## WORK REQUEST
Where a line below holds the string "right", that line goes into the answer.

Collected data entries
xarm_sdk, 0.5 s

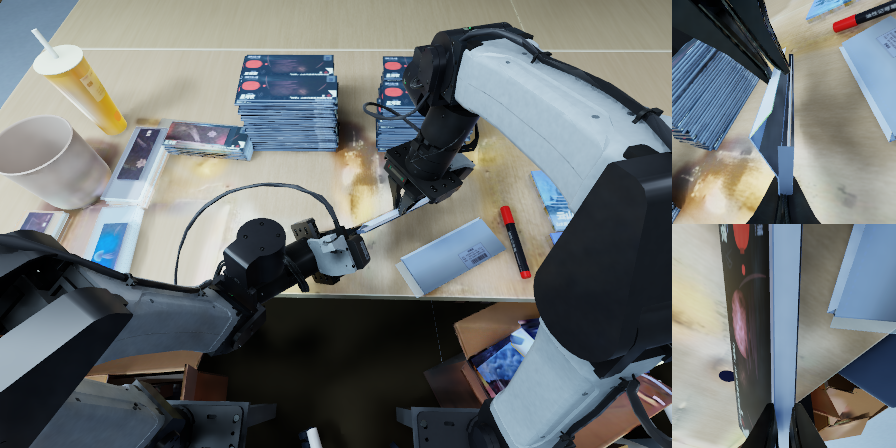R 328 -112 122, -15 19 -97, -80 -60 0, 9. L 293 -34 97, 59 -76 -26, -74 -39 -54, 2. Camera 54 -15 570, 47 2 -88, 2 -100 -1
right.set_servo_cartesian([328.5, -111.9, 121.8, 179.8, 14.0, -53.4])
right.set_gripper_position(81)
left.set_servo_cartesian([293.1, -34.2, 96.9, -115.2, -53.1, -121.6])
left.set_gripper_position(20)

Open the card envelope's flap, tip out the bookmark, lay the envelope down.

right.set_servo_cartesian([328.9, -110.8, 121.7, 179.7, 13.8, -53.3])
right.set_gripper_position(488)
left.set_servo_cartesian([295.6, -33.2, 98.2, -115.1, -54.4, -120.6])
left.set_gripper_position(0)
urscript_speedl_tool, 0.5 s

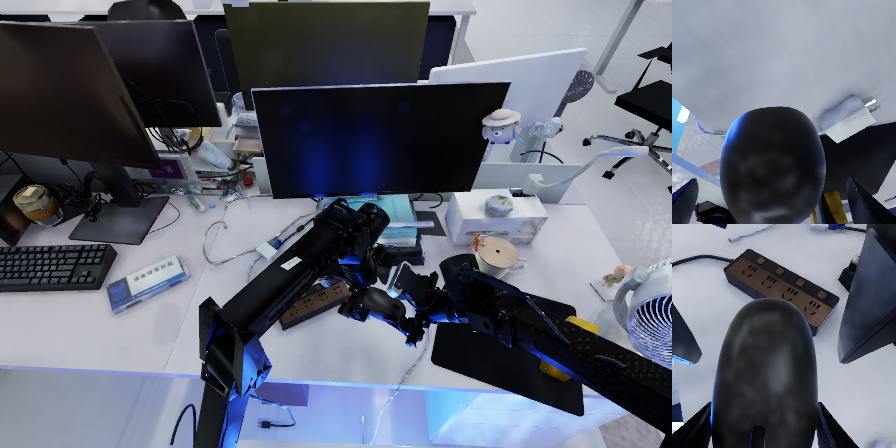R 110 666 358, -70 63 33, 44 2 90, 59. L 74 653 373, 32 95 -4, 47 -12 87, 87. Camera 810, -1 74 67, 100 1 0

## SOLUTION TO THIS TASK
right.set_servo_cartesian([328.5, -111.9, 121.8, 179.8, 14.0, -53.4])
right.set_gripper_position(81)
right.set_servo_cartesian([328.9, -110.8, 121.7, 179.7, 13.8, -53.3])
right.set_gripper_position(488)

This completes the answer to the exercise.